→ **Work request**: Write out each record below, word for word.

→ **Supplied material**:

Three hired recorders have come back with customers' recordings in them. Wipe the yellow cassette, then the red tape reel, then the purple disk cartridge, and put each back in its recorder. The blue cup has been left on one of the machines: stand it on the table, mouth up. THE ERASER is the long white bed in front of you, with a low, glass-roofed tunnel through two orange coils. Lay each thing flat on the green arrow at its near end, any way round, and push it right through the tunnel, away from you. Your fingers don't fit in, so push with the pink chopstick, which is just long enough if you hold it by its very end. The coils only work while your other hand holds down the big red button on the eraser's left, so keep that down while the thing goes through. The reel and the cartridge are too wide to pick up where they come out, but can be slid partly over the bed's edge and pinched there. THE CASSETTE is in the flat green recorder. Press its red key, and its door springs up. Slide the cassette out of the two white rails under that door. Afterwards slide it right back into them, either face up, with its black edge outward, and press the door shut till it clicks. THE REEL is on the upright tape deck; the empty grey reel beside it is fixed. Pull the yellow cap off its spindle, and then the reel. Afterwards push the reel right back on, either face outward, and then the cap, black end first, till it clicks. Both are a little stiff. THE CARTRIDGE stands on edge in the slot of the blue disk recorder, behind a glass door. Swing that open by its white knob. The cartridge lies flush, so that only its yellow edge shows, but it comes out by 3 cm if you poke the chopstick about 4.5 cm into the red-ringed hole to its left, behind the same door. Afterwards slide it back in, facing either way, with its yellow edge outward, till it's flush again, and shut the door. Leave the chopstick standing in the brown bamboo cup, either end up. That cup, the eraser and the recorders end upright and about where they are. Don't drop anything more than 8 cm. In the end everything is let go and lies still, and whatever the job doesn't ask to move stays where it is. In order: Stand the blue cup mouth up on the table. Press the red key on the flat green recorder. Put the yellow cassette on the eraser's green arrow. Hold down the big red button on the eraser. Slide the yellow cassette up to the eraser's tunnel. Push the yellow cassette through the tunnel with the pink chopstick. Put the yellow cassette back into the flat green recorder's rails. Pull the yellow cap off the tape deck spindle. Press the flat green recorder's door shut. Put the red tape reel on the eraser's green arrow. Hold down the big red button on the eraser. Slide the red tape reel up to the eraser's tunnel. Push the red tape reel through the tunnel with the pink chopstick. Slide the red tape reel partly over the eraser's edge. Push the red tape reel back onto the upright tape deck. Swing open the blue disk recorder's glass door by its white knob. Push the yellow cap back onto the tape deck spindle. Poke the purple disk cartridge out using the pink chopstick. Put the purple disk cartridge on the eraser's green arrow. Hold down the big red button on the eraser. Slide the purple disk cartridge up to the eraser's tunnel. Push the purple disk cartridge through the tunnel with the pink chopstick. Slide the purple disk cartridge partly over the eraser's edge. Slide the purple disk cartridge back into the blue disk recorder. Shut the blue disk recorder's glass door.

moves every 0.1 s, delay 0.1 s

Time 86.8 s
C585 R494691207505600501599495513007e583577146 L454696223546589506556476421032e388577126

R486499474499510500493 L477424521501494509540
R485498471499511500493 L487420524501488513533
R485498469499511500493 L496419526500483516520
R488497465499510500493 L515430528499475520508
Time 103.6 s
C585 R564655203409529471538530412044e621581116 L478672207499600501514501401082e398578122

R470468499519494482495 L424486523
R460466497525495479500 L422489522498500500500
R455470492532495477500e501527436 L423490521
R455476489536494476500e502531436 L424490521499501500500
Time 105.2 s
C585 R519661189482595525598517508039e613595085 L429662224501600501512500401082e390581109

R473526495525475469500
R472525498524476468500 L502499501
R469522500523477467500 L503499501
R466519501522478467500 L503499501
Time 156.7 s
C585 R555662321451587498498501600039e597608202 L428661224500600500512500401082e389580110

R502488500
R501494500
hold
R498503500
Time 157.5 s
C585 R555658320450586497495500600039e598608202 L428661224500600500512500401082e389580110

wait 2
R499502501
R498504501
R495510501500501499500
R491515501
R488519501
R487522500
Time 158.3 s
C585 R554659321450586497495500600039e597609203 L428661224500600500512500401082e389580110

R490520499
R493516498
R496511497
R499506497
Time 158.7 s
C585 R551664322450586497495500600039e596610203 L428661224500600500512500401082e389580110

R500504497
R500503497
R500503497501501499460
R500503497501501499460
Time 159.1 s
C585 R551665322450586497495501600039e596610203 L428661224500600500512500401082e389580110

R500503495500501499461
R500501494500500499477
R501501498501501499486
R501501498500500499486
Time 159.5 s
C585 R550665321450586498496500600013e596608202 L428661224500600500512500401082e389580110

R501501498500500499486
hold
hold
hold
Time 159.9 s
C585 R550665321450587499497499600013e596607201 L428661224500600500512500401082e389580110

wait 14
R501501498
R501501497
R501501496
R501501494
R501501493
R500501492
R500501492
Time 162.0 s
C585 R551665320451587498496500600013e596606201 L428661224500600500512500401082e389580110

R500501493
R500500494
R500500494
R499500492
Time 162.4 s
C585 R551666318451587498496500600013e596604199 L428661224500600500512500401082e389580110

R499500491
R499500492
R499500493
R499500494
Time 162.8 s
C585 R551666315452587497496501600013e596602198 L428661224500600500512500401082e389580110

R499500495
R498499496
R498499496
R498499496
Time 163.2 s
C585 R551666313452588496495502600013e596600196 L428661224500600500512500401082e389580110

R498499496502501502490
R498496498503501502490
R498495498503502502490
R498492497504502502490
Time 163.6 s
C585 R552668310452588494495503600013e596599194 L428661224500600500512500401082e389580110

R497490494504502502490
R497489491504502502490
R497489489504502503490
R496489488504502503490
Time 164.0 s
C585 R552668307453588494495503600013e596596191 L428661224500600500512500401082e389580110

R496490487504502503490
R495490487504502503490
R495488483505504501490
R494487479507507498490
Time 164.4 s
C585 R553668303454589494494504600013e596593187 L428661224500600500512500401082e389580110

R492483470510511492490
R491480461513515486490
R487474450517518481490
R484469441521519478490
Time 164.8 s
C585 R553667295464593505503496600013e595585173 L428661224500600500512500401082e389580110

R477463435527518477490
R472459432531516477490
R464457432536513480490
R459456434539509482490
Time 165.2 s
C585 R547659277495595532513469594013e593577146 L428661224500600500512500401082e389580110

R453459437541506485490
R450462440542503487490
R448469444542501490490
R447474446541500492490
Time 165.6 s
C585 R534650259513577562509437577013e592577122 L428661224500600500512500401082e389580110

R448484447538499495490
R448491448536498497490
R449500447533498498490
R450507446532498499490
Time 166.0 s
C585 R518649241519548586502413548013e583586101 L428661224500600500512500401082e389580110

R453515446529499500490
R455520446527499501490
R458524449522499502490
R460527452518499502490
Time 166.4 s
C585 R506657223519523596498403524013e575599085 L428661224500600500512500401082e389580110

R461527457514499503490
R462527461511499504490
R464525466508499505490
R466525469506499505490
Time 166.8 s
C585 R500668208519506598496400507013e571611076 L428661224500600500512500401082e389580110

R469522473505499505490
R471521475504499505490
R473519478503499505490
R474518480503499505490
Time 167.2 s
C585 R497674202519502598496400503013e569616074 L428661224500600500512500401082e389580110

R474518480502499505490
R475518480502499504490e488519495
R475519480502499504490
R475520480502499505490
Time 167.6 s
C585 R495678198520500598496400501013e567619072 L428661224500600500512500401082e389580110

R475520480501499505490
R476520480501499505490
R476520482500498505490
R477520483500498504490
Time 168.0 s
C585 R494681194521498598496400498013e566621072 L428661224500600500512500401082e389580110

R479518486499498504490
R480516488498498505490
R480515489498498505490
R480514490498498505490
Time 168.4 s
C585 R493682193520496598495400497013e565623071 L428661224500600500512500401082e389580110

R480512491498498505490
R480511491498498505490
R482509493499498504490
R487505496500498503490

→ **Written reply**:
Three hired recorders have come back with customers' recordings in them. Wipe the yellow cassette, then the red tape reel, then the purple disk cartridge, and put each back in its recorder. The blue cup has been left on one of the machines: stand it on the table, mouth up. THE ERASER is the long white bed in front of you, with a low, glass-roofed tunnel through two orange coils. Lay each thing flat on the green arrow at its near end, any way round, and push it right through the tunnel, away from you. Your fingers don't fit in, so push with the pink chopstick, which is just long enough if you hold it by its very end. The coils only work while your other hand holds down the big red button on the eraser's left, so keep that down while the thing goes through. The reel and the cartridge are too wide to pick up where they come out, but can be slid partly over the bed's edge and pinched there. THE CASSETTE is in the flat green recorder. Press its red key, and its door springs up. Slide the cassette out of the two white rails under that door. Afterwards slide it right back into them, either face up, with its black edge outward, and press the door shut till it clicks. THE REEL is on the upright tape deck; the empty grey reel beside it is fixed. Pull the yellow cap off its spindle, and then the reel. Afterwards push the reel right back on, either face outward, and then the cap, black end first, till it clicks. Both are a little stiff. THE CARTRIDGE stands on edge in the slot of the blue disk recorder, behind a glass door. Swing that open by its white knob. The cartridge lies flush, so that only its yellow edge shows, but it comes out by 3 cm if you poke the chopstick about 4.5 cm into the red-ringed hole to its left, behind the same door. Afterwards slide it back in, facing either way, with its yellow edge outward, till it's flush again, and shut the door. Leave the chopstick standing in the brown bamboo cup, either end up. That cup, the eraser and the recorders end upright and about where they are. Don't drop anything more than 8 cm. In the end everything is let go and lies still, and whatever the job doesn't ask to move stays where it is. In order: Stand the blue cup mouth up on the table. Press the red key on the flat green recorder. Put the yellow cassette on the eraser's green arrow. Hold down the big red button on the eraser. Slide the yellow cassette up to the eraser's tunnel. Push the yellow cassette through the tunnel with the pink chopstick. Put the yellow cassette back into the flat green recorder's rails. Pull the yellow cap off the tape deck spindle. Press the flat green recorder's door shut. Put the red tape reel on the eraser's green arrow. Hold down the big red button on the eraser. Slide the red tape reel up to the eraser's tunnel. Push the red tape reel through the tunnel with the pink chopstick. Slide the red tape reel partly over the eraser's edge. Push the red tape reel back onto the upright tape deck. Swing open the blue disk recorder's glass door by its white knob. Push the yellow cap back onto the tape deck spindle. Poke the purple disk cartridge out using the pink chopstick. Put the purple disk cartridge on the eraser's green arrow. Hold down the big red button on the eraser. Slide the purple disk cartridge up to the eraser's tunnel. Push the purple disk cartridge through the tunnel with the pink chopstick. Slide the purple disk cartridge partly over the eraser's edge. Slide the purple disk cartridge back into the blue disk recorder. Shut the blue disk recorder's glass door.

moves every 0.1 s, delay 0.1 s

Time 86.8 s
C585 R494691207505600501599495513007e583577146 L454696223546589506556476421032e388577126

R486499474499510500493 L477424521501494509540
R485498471499511500493 L487420524501488513533
R485498469499511500493 L496419526500483516520
R488497465499510500493 L515430528499475520508
Time 103.6 s
C585 R564655203409529471538530412044e621581116 L478672207499600501514501401082e398578122

R470468499519494482495 L424486523
R460466497525495479500 L422489522498500500500
R455470492532495477500e501527436 L423490521
R455476489536494476500e502531436 L424490521499501500500
Time 105.2 s
C585 R519661189482595525598517508039e613595085 L429662224501600501512500401082e390581109

R473526495525475469500
R472525498524476468500 L502499501
R469522500523477467500 L503499501
R466519501522478467500 L503499501
Time 156.7 s
C585 R555662321451587498498501600039e597608202 L428661224500600500512500401082e389580110

R502488500
R501494500
hold
R498503500
Time 157.5 s
C585 R555658320450586497495500600039e598608202 L428661224500600500512500401082e389580110

wait 2
R499502501
R498504501
R495510501500501499500
R491515501
R488519501
R487522500
Time 158.3 s
C585 R554659321450586497495500600039e597609203 L428661224500600500512500401082e389580110

R490520499
R493516498
R496511497
R499506497
Time 158.7 s
C585 R551664322450586497495500600039e596610203 L428661224500600500512500401082e389580110

R500504497
R500503497
R500503497501501499460
R500503497501501499460
Time 159.1 s
C585 R551665322450586497495501600039e596610203 L428661224500600500512500401082e389580110

R500503495500501499461
R500501494500500499477
R501501498501501499486
R501501498500500499486
Time 159.5 s
C585 R550665321450586498496500600013e596608202 L428661224500600500512500401082e389580110

R501501498500500499486
hold
hold
hold
Time 159.9 s
C585 R550665321450587499497499600013e596607201 L428661224500600500512500401082e389580110

wait 14
R501501498
R501501497
R501501496
R501501494
R501501493
R500501492
R500501492
Time 162.0 s
C585 R551665320451587498496500600013e596606201 L428661224500600500512500401082e389580110

R500501493
R500500494
R500500494
R499500492
Time 162.4 s
C585 R551666318451587498496500600013e596604199 L428661224500600500512500401082e389580110

R499500491
R499500492
R499500493
R499500494
Time 162.8 s
C585 R551666315452587497496501600013e596602198 L428661224500600500512500401082e389580110

R499500495
R498499496
R498499496
R498499496
Time 163.2 s
C585 R551666313452588496495502600013e596600196 L428661224500600500512500401082e389580110

R498499496502501502490
R498496498503501502490
R498495498503502502490
R498492497504502502490
Time 163.6 s
C585 R552668310452588494495503600013e596599194 L428661224500600500512500401082e389580110

R497490494504502502490
R497489491504502502490
R497489489504502503490
R496489488504502503490
Time 164.0 s
C585 R552668307453588494495503600013e596596191 L428661224500600500512500401082e389580110

R496490487504502503490
R495490487504502503490
R495488483505504501490
R494487479507507498490
Time 164.4 s
C585 R553668303454589494494504600013e596593187 L428661224500600500512500401082e389580110

R492483470510511492490
R491480461513515486490
R487474450517518481490
R484469441521519478490
Time 164.8 s
C585 R553667295464593505503496600013e595585173 L428661224500600500512500401082e389580110

R477463435527518477490
R472459432531516477490
R464457432536513480490
R459456434539509482490
Time 165.2 s
C585 R547659277495595532513469594013e593577146 L428661224500600500512500401082e389580110

R453459437541506485490
R450462440542503487490
R448469444542501490490
R447474446541500492490
Time 165.6 s
C585 R534650259513577562509437577013e592577122 L428661224500600500512500401082e389580110

R448484447538499495490
R448491448536498497490
R449500447533498498490
R450507446532498499490
Time 166.0 s
C585 R518649241519548586502413548013e583586101 L428661224500600500512500401082e389580110

R453515446529499500490
R455520446527499501490
R458524449522499502490
R460527452518499502490
Time 166.4 s
C585 R506657223519523596498403524013e575599085 L428661224500600500512500401082e389580110

R461527457514499503490
R462527461511499504490
R464525466508499505490
R466525469506499505490
Time 166.8 s
C585 R500668208519506598496400507013e571611076 L428661224500600500512500401082e389580110

R469522473505499505490
R471521475504499505490
R473519478503499505490
R474518480503499505490
Time 167.2 s
C585 R497674202519502598496400503013e569616074 L428661224500600500512500401082e389580110

R474518480502499505490
R475518480502499504490e488519495
R475519480502499504490
R475520480502499505490
Time 167.6 s
C585 R495678198520500598496400501013e567619072 L428661224500600500512500401082e389580110

R475520480501499505490
R476520480501499505490
R476520482500498505490
R477520483500498504490
Time 168.0 s
C585 R494681194521498598496400498013e566621072 L428661224500600500512500401082e389580110

R479518486499498504490
R480516488498498505490
R480515489498498505490
R480514490498498505490
Time 168.4 s
C585 R493682193520496598495400497013e565623071 L428661224500600500512500401082e389580110

R480512491498498505490
R480511491498498505490
R482509493499498504490
R487505496500498503490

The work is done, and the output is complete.